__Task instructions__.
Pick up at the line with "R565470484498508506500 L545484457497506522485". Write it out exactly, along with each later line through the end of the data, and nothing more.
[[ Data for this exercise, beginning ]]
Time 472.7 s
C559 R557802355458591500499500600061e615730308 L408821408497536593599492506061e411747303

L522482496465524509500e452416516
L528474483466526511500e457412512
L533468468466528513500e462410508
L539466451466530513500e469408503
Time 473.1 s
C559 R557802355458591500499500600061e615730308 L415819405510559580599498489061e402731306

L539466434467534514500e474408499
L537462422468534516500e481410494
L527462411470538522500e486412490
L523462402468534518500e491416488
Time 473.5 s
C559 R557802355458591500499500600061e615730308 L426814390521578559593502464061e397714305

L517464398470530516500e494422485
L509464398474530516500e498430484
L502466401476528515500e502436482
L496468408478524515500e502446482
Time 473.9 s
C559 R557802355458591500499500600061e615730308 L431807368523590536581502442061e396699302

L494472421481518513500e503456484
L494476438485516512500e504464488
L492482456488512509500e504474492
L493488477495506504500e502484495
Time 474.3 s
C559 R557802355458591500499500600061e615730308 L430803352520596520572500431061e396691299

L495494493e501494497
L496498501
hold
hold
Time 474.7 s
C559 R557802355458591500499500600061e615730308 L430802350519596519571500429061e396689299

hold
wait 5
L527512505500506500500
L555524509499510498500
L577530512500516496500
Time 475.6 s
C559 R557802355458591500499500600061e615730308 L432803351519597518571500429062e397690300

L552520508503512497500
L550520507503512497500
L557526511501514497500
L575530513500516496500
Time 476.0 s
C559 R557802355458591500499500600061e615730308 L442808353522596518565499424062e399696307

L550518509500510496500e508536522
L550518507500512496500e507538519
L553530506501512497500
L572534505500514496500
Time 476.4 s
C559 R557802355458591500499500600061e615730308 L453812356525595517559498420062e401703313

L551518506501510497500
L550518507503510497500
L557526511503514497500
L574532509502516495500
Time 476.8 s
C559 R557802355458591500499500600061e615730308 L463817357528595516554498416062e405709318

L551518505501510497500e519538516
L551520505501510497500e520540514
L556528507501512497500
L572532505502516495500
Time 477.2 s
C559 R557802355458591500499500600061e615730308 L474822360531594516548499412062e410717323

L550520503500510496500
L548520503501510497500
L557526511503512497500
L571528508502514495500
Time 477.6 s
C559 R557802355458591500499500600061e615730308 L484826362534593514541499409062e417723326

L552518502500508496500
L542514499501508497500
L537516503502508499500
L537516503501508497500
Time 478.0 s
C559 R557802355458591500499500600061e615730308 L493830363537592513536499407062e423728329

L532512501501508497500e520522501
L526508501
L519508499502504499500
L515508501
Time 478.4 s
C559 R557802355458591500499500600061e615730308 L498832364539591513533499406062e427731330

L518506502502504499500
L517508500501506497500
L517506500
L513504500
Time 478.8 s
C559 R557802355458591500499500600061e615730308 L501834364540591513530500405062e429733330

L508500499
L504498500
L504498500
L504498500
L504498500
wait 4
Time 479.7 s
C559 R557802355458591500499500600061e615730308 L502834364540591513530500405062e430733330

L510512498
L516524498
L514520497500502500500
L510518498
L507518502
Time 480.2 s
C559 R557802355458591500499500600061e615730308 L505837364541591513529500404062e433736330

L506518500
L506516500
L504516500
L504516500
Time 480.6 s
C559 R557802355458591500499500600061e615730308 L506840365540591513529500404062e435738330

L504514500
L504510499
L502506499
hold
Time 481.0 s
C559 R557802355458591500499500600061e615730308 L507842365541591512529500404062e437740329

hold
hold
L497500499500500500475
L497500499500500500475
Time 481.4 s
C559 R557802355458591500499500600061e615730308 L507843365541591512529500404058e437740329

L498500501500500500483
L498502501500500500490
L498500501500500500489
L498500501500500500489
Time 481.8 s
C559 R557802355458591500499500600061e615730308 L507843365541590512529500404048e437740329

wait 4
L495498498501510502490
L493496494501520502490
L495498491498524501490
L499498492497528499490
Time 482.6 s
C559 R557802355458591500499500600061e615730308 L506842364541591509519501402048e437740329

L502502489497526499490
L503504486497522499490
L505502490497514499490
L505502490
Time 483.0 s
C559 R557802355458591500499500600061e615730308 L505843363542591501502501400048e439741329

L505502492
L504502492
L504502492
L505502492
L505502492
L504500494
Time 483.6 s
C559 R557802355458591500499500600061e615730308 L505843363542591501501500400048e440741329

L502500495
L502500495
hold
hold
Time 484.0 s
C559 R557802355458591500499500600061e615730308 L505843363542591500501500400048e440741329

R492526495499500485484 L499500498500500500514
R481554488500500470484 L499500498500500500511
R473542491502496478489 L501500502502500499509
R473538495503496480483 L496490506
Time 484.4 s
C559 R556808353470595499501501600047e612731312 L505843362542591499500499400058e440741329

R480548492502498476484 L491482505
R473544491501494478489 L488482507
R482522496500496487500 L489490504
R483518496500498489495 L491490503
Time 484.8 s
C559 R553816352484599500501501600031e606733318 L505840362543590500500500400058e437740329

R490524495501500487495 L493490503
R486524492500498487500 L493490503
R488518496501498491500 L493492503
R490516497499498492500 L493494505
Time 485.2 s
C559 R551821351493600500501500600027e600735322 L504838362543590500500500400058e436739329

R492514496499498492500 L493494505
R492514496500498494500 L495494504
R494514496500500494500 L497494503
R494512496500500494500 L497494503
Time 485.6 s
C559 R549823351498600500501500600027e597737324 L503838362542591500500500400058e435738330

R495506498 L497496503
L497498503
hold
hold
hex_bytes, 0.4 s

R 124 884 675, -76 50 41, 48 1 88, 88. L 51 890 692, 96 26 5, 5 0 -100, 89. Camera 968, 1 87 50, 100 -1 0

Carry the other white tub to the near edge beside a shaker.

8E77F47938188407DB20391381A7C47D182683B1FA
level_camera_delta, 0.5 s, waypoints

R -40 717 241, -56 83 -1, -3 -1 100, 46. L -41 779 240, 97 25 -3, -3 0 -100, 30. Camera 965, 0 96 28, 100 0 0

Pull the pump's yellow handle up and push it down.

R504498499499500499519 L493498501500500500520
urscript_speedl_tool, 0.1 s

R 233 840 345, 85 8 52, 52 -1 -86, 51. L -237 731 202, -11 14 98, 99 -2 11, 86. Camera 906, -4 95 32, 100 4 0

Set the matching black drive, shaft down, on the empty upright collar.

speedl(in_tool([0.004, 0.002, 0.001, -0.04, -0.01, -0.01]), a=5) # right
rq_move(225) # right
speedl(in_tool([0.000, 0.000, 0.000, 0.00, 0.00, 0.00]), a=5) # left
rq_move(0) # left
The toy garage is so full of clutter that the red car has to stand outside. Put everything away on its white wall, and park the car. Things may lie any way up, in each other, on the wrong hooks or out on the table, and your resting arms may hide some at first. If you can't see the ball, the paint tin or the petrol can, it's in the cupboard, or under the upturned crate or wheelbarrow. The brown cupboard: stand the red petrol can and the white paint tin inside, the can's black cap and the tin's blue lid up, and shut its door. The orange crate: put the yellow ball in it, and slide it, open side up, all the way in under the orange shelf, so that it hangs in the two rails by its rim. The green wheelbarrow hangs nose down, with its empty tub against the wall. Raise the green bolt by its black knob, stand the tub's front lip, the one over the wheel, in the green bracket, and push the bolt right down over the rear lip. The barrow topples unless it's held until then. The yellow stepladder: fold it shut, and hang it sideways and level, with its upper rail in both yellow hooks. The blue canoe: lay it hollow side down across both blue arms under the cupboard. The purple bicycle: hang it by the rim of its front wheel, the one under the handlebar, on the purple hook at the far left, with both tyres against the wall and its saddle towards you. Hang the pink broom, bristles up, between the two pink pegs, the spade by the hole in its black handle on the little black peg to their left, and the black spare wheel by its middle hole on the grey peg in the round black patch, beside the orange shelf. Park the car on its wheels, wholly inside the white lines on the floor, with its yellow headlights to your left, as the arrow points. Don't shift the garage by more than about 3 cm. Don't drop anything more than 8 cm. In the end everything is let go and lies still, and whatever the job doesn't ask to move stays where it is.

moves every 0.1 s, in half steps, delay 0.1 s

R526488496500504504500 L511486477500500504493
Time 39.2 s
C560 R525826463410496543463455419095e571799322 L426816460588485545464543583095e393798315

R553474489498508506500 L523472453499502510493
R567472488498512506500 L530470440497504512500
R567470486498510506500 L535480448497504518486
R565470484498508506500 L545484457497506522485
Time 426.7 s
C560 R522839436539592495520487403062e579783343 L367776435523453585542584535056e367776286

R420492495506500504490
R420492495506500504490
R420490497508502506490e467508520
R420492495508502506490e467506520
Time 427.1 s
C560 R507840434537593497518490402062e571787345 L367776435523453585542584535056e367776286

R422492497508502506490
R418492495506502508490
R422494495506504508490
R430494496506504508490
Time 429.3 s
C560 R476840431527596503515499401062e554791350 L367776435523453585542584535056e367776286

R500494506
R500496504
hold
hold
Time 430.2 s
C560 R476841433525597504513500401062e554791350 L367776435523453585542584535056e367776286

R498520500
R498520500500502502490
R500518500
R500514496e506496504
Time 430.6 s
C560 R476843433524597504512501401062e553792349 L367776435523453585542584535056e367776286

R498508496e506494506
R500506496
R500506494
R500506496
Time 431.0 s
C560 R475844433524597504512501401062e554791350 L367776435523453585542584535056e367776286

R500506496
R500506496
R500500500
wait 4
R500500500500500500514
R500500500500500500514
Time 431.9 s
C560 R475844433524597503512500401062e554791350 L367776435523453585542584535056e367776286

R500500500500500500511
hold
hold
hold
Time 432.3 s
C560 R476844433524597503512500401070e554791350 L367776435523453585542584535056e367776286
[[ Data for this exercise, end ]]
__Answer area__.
R565470484498508506500 L545484457497506522485
Time 426.7 s
C560 R522839436539592495520487403062e579783343 L367776435523453585542584535056e367776286

R420492495506500504490
R420492495506500504490
R420490497508502506490e467508520
R420492495508502506490e467506520
Time 427.1 s
C560 R507840434537593497518490402062e571787345 L367776435523453585542584535056e367776286

R422492497508502506490
R418492495506502508490
R422494495506504508490
R430494496506504508490
Time 429.3 s
C560 R476840431527596503515499401062e554791350 L367776435523453585542584535056e367776286

R500494506
R500496504
hold
hold
Time 430.2 s
C560 R476841433525597504513500401062e554791350 L367776435523453585542584535056e367776286

R498520500
R498520500500502502490
R500518500
R500514496e506496504
Time 430.6 s
C560 R476843433524597504512501401062e553792349 L367776435523453585542584535056e367776286

R498508496e506494506
R500506496
R500506494
R500506496
Time 431.0 s
C560 R475844433524597504512501401062e554791350 L367776435523453585542584535056e367776286

R500506496
R500506496
R500500500
wait 4
R500500500500500500514
R500500500500500500514
Time 431.9 s
C560 R475844433524597503512500401062e554791350 L367776435523453585542584535056e367776286

R500500500500500500511
hold
hold
hold
Time 432.3 s
C560 R476844433524597503512500401070e554791350 L367776435523453585542584535056e367776286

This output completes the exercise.